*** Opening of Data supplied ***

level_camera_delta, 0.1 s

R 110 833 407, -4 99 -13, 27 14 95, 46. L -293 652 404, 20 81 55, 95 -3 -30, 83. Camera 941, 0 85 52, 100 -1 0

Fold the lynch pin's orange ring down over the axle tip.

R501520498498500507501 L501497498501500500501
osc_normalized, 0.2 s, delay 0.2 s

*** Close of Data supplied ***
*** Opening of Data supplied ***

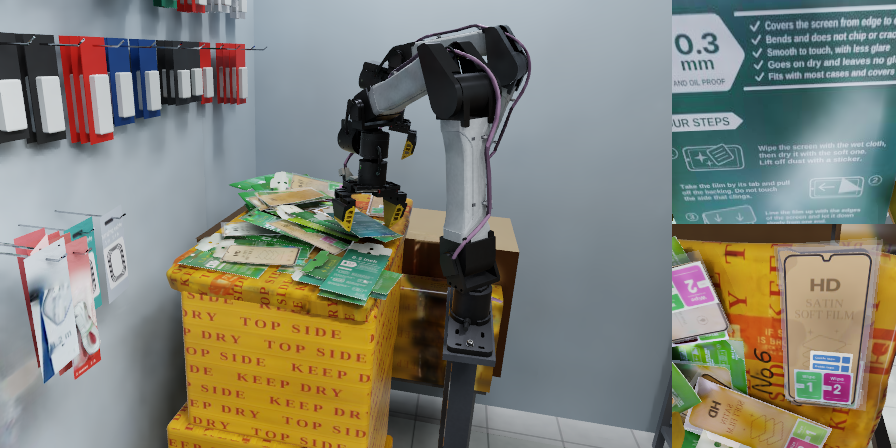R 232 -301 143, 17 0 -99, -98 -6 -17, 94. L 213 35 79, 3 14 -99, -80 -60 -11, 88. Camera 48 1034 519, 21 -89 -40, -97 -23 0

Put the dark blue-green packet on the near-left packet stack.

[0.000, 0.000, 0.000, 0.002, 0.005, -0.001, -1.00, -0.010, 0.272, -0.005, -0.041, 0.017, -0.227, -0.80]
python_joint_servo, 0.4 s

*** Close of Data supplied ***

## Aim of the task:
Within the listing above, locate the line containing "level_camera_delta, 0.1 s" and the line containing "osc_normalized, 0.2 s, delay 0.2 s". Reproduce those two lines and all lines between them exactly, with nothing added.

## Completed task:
level_camera_delta, 0.1 s

R 110 833 407, -4 99 -13, 27 14 95, 46. L -293 652 404, 20 81 55, 95 -3 -30, 83. Camera 941, 0 85 52, 100 -1 0

Fold the lynch pin's orange ring down over the axle tip.

R501520498498500507501 L501497498501500500501
osc_normalized, 0.2 s, delay 0.2 s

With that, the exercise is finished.